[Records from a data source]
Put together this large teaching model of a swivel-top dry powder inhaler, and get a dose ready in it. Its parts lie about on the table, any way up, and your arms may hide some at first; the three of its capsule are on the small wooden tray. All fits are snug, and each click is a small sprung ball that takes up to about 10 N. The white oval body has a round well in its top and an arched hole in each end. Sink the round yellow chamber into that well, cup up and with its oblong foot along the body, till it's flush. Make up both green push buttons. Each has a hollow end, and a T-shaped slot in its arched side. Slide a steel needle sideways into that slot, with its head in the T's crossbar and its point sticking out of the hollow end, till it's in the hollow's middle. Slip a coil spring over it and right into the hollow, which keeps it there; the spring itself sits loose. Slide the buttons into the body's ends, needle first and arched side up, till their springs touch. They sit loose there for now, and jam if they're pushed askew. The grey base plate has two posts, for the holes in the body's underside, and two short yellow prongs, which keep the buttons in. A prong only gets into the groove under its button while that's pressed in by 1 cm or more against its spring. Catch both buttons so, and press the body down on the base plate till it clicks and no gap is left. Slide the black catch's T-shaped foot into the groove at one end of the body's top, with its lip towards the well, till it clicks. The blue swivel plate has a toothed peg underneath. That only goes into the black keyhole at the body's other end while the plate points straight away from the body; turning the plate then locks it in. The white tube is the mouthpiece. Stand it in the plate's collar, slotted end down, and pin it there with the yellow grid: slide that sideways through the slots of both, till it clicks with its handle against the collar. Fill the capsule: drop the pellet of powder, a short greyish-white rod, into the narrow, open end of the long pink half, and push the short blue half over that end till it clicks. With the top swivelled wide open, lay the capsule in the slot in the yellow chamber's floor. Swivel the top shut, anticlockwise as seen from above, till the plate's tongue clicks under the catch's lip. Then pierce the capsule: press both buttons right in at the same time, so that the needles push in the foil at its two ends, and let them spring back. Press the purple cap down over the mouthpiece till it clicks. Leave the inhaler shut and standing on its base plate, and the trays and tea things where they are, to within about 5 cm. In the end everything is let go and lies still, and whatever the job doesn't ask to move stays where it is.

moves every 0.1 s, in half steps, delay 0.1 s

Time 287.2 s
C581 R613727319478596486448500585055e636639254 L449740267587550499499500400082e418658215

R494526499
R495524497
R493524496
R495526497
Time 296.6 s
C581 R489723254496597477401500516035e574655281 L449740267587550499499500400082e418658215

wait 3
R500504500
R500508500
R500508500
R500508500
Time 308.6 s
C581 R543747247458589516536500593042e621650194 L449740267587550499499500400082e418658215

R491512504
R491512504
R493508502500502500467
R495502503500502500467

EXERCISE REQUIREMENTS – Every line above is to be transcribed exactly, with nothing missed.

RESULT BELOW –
Put together this large teaching model of a swivel-top dry powder inhaler, and get a dose ready in it. Its parts lie about on the table, any way up, and your arms may hide some at first; the three of its capsule are on the small wooden tray. All fits are snug, and each click is a small sprung ball that takes up to about 10 N. The white oval body has a round well in its top and an arched hole in each end. Sink the round yellow chamber into that well, cup up and with its oblong foot along the body, till it's flush. Make up both green push buttons. Each has a hollow end, and a T-shaped slot in its arched side. Slide a steel needle sideways into that slot, with its head in the T's crossbar and its point sticking out of the hollow end, till it's in the hollow's middle. Slip a coil spring over it and right into the hollow, which keeps it there; the spring itself sits loose. Slide the buttons into the body's ends, needle first and arched side up, till their springs touch. They sit loose there for now, and jam if they're pushed askew. The grey base plate has two posts, for the holes in the body's underside, and two short yellow prongs, which keep the buttons in. A prong only gets into the groove under its button while that's pressed in by 1 cm or more against its spring. Catch both buttons so, and press the body down on the base plate till it clicks and no gap is left. Slide the black catch's T-shaped foot into the groove at one end of the body's top, with its lip towards the well, till it clicks. The blue swivel plate has a toothed peg underneath. That only goes into the black keyhole at the body's other end while the plate points straight away from the body; turning the plate then locks it in. The white tube is the mouthpiece. Stand it in the plate's collar, slotted end down, and pin it there with the yellow grid: slide that sideways through the slots of both, till it clicks with its handle against the collar. Fill the capsule: drop the pellet of powder, a short greyish-white rod, into the narrow, open end of the long pink half, and push the short blue half over that end till it clicks. With the top swivelled wide open, lay the capsule in the slot in the yellow chamber's floor. Swivel the top shut, anticlockwise as seen from above, till the plate's tongue clicks under the catch's lip. Then pierce the capsule: press both buttons right in at the same time, so that the needles push in the foil at its two ends, and let them spring back. Press the purple cap down over the mouthpiece till it clicks. Leave the inhaler shut and standing on its base plate, and the trays and tea things where they are, to within about 5 cm. In the end everything is let go and lies still, and whatever the job doesn't ask to move stays where it is.

moves every 0.1 s, in half steps, delay 0.1 s

Time 287.2 s
C581 R613727319478596486448500585055e636639254 L449740267587550499499500400082e418658215

R494526499
R495524497
R493524496
R495526497
Time 296.6 s
C581 R489723254496597477401500516035e574655281 L449740267587550499499500400082e418658215

wait 3
R500504500
R500508500
R500508500
R500508500
Time 308.6 s
C581 R543747247458589516536500593042e621650194 L449740267587550499499500400082e418658215

R491512504
R491512504
R493508502500502500467
R495502503500502500467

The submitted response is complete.